I didn’t really remember meeting you, to be honest. I’d had too much wine.
The only part I remember is standing on the second stair of a stoop step to kiss you and then you carrying me over your shoulder up six flights of stairs to look at the moon on your roof somewhere over Lower Manhattan.
You got me a taxi home and I never planned on seeing you again. The only reason I’d even agreed to come meet you was because when he’d left that afternoon, I knew it was over with him and the ugly vindictive part we all have somewhere inside of us wanted to spite him.
The funny part was, once I’d agreed to see you again, I forgot all about him. You were all of the things that he wasn’t.
Months later when I’d grown attached and you’d grown cold and distant, he reappeared as if in knowing he had an opening. Knowing that I was feeling hurt, neglected, weak.
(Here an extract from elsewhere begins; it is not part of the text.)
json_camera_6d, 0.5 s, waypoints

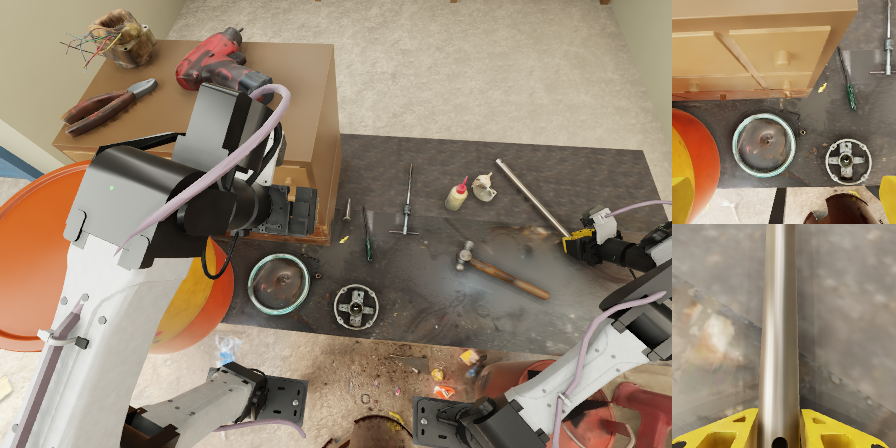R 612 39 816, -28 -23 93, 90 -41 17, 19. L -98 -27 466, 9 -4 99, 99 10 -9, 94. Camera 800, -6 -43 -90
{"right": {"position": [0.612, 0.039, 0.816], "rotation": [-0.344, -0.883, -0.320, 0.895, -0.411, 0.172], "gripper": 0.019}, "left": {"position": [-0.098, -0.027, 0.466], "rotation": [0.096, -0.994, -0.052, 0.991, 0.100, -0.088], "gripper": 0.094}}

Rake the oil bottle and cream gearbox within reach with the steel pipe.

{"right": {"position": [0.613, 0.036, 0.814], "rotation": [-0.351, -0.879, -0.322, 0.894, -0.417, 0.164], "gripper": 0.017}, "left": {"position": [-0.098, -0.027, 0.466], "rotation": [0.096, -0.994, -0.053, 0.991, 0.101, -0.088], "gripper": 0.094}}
At times I felt guilty. Other times I knew you were doing the same thing. He didn’t know a thing about you and am sure your ego your ego wouldn’t have allowed you to think I’d ever dare to stray.
He was all of the things that you weren’t.
A circle of people doing the same thing to each other. Everyone’s heart just a little bit somewhere else.
I thought about you when I was with him. I thought about him when I was with you.
This was the first time I realized you could love two very different at people at the very same time.